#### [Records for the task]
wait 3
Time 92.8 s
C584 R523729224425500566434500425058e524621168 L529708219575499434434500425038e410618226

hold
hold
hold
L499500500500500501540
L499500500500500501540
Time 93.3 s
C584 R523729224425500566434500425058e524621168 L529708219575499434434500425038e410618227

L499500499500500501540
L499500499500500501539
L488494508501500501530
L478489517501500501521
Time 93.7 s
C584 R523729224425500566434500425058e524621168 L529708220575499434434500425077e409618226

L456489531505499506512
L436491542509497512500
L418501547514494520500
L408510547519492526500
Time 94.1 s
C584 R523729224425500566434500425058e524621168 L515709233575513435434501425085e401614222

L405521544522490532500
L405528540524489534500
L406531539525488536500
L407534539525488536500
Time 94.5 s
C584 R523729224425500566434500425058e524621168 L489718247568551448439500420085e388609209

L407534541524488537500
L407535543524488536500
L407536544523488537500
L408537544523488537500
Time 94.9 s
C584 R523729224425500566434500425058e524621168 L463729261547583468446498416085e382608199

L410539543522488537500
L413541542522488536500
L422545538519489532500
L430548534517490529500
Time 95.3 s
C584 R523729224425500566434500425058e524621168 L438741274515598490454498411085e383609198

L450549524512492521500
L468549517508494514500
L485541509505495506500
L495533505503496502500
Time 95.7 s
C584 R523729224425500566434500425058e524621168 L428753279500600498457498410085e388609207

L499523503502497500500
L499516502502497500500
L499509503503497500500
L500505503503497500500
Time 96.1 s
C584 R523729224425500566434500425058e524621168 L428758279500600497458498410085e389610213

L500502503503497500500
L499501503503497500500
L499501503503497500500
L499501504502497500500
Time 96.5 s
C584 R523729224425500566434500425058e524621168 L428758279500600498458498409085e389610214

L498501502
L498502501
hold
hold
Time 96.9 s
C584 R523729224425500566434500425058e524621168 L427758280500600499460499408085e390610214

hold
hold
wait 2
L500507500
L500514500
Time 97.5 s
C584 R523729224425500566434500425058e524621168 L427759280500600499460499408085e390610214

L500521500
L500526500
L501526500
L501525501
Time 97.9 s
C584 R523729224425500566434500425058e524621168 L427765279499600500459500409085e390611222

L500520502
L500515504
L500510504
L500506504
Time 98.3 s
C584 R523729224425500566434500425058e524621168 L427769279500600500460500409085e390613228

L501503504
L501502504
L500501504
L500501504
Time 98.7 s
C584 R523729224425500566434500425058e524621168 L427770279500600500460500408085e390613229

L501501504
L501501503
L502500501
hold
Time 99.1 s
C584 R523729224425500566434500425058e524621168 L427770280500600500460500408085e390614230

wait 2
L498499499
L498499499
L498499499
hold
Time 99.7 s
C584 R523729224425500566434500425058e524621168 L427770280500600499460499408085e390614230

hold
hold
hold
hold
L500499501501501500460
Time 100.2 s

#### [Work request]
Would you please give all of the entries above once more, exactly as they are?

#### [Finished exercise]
wait 3
Time 92.8 s
C584 R523729224425500566434500425058e524621168 L529708219575499434434500425038e410618226

hold
hold
hold
L499500500500500501540
L499500500500500501540
Time 93.3 s
C584 R523729224425500566434500425058e524621168 L529708219575499434434500425038e410618227

L499500499500500501540
L499500499500500501539
L488494508501500501530
L478489517501500501521
Time 93.7 s
C584 R523729224425500566434500425058e524621168 L529708220575499434434500425077e409618226

L456489531505499506512
L436491542509497512500
L418501547514494520500
L408510547519492526500
Time 94.1 s
C584 R523729224425500566434500425058e524621168 L515709233575513435434501425085e401614222

L405521544522490532500
L405528540524489534500
L406531539525488536500
L407534539525488536500
Time 94.5 s
C584 R523729224425500566434500425058e524621168 L489718247568551448439500420085e388609209

L407534541524488537500
L407535543524488536500
L407536544523488537500
L408537544523488537500
Time 94.9 s
C584 R523729224425500566434500425058e524621168 L463729261547583468446498416085e382608199

L410539543522488537500
L413541542522488536500
L422545538519489532500
L430548534517490529500
Time 95.3 s
C584 R523729224425500566434500425058e524621168 L438741274515598490454498411085e383609198

L450549524512492521500
L468549517508494514500
L485541509505495506500
L495533505503496502500
Time 95.7 s
C584 R523729224425500566434500425058e524621168 L428753279500600498457498410085e388609207

L499523503502497500500
L499516502502497500500
L499509503503497500500
L500505503503497500500
Time 96.1 s
C584 R523729224425500566434500425058e524621168 L428758279500600497458498410085e389610213

L500502503503497500500
L499501503503497500500
L499501503503497500500
L499501504502497500500
Time 96.5 s
C584 R523729224425500566434500425058e524621168 L428758279500600498458498409085e389610214

L498501502
L498502501
hold
hold
Time 96.9 s
C584 R523729224425500566434500425058e524621168 L427758280500600499460499408085e390610214

hold
hold
wait 2
L500507500
L500514500
Time 97.5 s
C584 R523729224425500566434500425058e524621168 L427759280500600499460499408085e390610214

L500521500
L500526500
L501526500
L501525501
Time 97.9 s
C584 R523729224425500566434500425058e524621168 L427765279499600500459500409085e390611222

L500520502
L500515504
L500510504
L500506504
Time 98.3 s
C584 R523729224425500566434500425058e524621168 L427769279500600500460500409085e390613228

L501503504
L501502504
L500501504
L500501504
Time 98.7 s
C584 R523729224425500566434500425058e524621168 L427770279500600500460500408085e390613229

L501501504
L501501503
L502500501
hold
Time 99.1 s
C584 R523729224425500566434500425058e524621168 L427770280500600500460500408085e390614230

wait 2
L498499499
L498499499
L498499499
hold
Time 99.7 s
C584 R523729224425500566434500425058e524621168 L427770280500600499460499408085e390614230

hold
hold
hold
hold
L500499501501501500460
Time 100.2 s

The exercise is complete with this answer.